= Kenmore Bypass =

Proposed road in Queensland, Australia

The Kenmore Bypass is a proposed 3.3 km arterial road in Brisbane, Australia, which would directly link Moggill Road in Pullenvale to the Centenary Motorway in Fig Tree Pocket. If constructed, the road would make use of a corridor that has been preserved since the 1960s. The bypass is Stage 1 of the planned Moggill Pocket Arterial Road.

==Moggill Pocket Arterial Road==
The Kenmore Bypass is proposed as Stage 1 of the Moggill Pocket Arterial Road, also known as the Moggill—Warrego Highway Connection. The road is proposed to run from the Centenary Motorway in Fig Tree Pocket to the Warrego Highway in North Tivoli, via the suburbs of Kenmore, Pullenvale, Anstead and Karalee.

==Benefits==
The proposed bypass is designed to alleviate congestion along Moggil Road during peak commuting hours.

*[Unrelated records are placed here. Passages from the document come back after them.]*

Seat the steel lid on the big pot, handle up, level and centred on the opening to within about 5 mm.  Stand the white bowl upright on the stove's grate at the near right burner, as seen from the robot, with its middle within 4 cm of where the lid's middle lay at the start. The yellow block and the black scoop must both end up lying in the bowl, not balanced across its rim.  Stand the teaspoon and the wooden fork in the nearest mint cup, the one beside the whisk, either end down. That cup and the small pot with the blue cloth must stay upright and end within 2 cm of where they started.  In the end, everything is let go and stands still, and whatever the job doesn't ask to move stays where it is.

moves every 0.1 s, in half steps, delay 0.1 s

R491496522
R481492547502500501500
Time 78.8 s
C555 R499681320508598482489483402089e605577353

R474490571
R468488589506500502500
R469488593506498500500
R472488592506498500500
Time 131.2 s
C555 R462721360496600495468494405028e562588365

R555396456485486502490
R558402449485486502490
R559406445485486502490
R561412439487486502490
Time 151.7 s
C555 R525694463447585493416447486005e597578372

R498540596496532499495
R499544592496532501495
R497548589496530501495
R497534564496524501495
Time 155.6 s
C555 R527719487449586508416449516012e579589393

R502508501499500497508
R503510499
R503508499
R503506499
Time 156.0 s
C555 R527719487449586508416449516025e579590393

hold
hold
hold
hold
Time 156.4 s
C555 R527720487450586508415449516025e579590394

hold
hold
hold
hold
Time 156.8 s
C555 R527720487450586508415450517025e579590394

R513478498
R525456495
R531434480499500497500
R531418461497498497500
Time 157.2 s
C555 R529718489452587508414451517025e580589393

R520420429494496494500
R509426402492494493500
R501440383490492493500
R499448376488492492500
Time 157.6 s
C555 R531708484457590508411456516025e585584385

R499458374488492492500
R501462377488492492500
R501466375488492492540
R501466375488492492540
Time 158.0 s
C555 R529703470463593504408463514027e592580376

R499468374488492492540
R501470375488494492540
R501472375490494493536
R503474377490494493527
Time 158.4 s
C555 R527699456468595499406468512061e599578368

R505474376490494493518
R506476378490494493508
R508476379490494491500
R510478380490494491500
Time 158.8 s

The Kenmore Bypass Preliminary Feasibility Study concluded that a Kenmore Bypass would:
- Provide a 3 km alternative road for the congested Moggill Road;
- Cater for an estimated 25,000 vehicles per day in 2026;
- Reduce rat running;
- Avoidance of two schools and two retail zones in Kenmore and 13 sets of traffic lights;
- Improve public transport on Moggill Road and
- Enhance bicycle commuting connectivity between the Kenmore and the Centenary Motorway cycleway.

==Planning process==
The planning process, based on community feedback, looked at a range of options and more in-depth technical investigations.

===Consultation===
The Bypass has divided local residents and has been subject of extensive community planning to ensure the needs and opinions all residents are considered. The Kenmore Bypass Consultation report, that involved three stages and two additional interim consultation periods, received a total of 7,859 submissions between April 2008 and November 2009. The report highlighted the public issues regarding the Bypass, namely:
- Supportive of project (Stage 1) – 12.65%*
- Opposed to project (Stage 1) – 12.17%*
- Existing traffic issues: congestion – 7.22%
- Alternatives: Bellbowrie Bridge – 3.02%
- Public transport – 3%
- Moggill Road – 2.8%
- Future traffic issues: congestion – 2.49%
- Moggill Road intersection: travel in direction of Brisbane City – 2.07%
- Existing traffic issues: Public transport – 1.92%
- Environment: Loss of greenspace – 1.87%
- 'Other' issues accounted for 50.8% of the feedback received, including issues such as noise, land value and fauna.

===Design===
Design options have been published relating to:
- Moggill Road Intersection (options A & B),
- Gem Road to Kenmore Road and
- Centenary Motorway Interchange (options A & B and Fig Tree Pocket A & B).

==Current status==

The decision to proceed with the Kenmore Bypass rests with the Government of Queensland whose responsibility it is to assess the affordability and priority of the project. Currently there is no decision or funding to build a Kenmore Bypass.

The Moggill Pocket Arterial Road corridor, as determined by the Western Brisbane Transport Network Investigation, will not be required under the land use projections in the South East Queensland Regional Plan, but remains as an important future corridor.